Although the case was not mentioned that same evening I knew that Carrick had had to release David Bennett as there was no proper evidence to link him with the death of Imelda Burnside. Tests were still being carried out on her remains and until these came through all the DCI could do was tell him not to leave the area. I made a mental note to phone and ask him if anything had come of the discovery of the knife and truncheon in the garden over the wall.
A couple of weeks went by. Patrick returned to work to apply himself to his self-styled role of ‘Chief Inquisitor of Those Left Standing', as Michael Greenway had significant unfinished business with the late Martino Capelli's criminal empire. I stayed at home and tried to write. I began to make progress with this, forced into it by the news from James that the little house in Cherry Tree Row was no longer a crime scene. I contacted the estate agents only to be told that the solicitors acting for the owner were stalling and that other people had shown an interest in viewing the place. Alexandra appeared to have gone off the map, which, in the circumstances, I thought was understandable. I found myself beginning not to care about the house, a fair price to pay perhaps if it meant I would not have to think about the wretched woman again.

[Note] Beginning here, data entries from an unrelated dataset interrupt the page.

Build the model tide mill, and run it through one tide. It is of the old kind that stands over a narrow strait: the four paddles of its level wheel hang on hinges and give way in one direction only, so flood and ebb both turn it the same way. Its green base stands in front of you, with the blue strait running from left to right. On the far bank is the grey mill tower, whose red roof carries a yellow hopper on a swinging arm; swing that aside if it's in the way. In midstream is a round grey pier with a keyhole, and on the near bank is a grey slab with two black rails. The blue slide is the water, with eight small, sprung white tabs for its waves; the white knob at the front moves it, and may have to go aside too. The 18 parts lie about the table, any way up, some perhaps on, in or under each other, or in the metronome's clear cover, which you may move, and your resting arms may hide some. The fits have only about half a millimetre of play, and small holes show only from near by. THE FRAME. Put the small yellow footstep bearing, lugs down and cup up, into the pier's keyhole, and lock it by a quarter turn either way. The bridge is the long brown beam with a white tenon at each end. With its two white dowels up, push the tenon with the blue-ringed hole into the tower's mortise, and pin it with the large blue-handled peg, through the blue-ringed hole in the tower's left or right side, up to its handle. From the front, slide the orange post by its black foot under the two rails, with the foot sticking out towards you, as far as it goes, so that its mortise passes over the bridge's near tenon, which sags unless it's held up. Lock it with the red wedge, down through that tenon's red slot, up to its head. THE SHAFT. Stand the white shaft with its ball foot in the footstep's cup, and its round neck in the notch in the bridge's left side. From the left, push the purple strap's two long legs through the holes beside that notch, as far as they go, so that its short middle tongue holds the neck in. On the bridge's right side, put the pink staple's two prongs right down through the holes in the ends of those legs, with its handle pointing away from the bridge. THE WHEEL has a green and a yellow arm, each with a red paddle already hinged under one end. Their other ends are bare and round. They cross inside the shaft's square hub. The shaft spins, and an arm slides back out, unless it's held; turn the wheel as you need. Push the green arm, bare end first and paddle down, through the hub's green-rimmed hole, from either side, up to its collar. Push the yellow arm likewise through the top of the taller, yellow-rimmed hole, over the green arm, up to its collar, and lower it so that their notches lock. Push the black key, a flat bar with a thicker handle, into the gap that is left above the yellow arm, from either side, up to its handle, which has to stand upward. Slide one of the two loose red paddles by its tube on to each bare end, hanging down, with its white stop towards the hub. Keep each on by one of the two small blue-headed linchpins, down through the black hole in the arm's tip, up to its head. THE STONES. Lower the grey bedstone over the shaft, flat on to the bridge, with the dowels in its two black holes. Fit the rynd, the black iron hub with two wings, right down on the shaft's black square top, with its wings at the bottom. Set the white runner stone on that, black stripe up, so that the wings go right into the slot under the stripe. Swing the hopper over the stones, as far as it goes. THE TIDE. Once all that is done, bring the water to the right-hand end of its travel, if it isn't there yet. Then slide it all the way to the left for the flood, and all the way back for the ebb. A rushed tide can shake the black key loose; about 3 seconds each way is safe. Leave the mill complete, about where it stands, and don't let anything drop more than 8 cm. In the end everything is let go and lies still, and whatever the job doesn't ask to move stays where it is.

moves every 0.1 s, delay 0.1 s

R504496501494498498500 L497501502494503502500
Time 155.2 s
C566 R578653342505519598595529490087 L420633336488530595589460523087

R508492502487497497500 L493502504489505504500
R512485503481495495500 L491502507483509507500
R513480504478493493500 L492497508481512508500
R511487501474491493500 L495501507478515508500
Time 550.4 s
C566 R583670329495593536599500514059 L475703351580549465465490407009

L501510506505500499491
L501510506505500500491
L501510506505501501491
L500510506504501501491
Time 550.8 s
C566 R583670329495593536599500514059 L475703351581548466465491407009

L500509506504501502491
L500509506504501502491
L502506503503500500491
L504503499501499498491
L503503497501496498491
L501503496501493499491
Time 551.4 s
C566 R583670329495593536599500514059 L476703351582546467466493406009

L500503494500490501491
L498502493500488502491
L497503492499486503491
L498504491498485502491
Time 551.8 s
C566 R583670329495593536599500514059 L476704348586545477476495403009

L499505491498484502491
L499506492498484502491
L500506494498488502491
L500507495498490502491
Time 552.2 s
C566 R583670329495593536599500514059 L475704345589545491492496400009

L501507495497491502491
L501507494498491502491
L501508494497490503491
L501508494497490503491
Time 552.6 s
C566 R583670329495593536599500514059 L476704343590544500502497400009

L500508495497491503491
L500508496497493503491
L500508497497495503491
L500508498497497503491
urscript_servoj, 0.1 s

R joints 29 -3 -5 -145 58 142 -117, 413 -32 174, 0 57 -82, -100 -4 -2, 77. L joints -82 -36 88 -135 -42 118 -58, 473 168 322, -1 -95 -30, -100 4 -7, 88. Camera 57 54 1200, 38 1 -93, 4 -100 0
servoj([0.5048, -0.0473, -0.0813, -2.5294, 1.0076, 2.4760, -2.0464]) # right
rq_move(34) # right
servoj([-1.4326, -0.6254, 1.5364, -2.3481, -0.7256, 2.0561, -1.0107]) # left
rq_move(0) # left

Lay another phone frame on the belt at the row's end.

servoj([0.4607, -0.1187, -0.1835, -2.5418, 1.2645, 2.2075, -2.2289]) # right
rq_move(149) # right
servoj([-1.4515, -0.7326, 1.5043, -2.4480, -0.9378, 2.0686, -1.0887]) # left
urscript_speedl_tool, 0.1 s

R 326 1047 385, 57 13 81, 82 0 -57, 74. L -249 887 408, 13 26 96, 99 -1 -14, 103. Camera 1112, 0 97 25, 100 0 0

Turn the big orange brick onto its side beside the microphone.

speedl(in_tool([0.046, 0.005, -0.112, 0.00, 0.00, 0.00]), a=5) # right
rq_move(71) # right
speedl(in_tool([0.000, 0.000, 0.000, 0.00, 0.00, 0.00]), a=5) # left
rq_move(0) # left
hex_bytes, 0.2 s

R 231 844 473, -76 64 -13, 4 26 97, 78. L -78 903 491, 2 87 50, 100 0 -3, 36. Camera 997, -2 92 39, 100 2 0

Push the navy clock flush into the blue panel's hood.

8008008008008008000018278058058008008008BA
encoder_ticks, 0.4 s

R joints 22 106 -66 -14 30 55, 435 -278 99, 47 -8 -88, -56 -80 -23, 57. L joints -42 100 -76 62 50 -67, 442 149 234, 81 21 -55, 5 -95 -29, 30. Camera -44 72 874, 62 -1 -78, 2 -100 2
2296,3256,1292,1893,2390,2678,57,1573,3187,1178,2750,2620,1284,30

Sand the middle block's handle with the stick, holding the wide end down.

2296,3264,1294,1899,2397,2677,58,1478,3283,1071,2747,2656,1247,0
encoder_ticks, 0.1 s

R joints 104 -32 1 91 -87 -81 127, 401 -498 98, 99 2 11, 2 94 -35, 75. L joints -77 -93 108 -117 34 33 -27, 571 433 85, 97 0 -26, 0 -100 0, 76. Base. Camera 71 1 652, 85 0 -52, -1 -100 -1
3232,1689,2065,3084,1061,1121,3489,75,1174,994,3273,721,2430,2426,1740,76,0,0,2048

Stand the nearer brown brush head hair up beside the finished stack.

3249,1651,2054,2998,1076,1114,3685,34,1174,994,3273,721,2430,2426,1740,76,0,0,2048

The car was returned to us and I had to make myself get in it and drive to Bath station to meet Patrick off a London train. Not being able to recollect what had happened was still upsetting. I was having nightmares about driving a tractor down an almost vertical road in a mountainous region in heavy rain and braking to no effect so perhaps my subconscious knew exactly what had gone on and imagination was adding a few frills.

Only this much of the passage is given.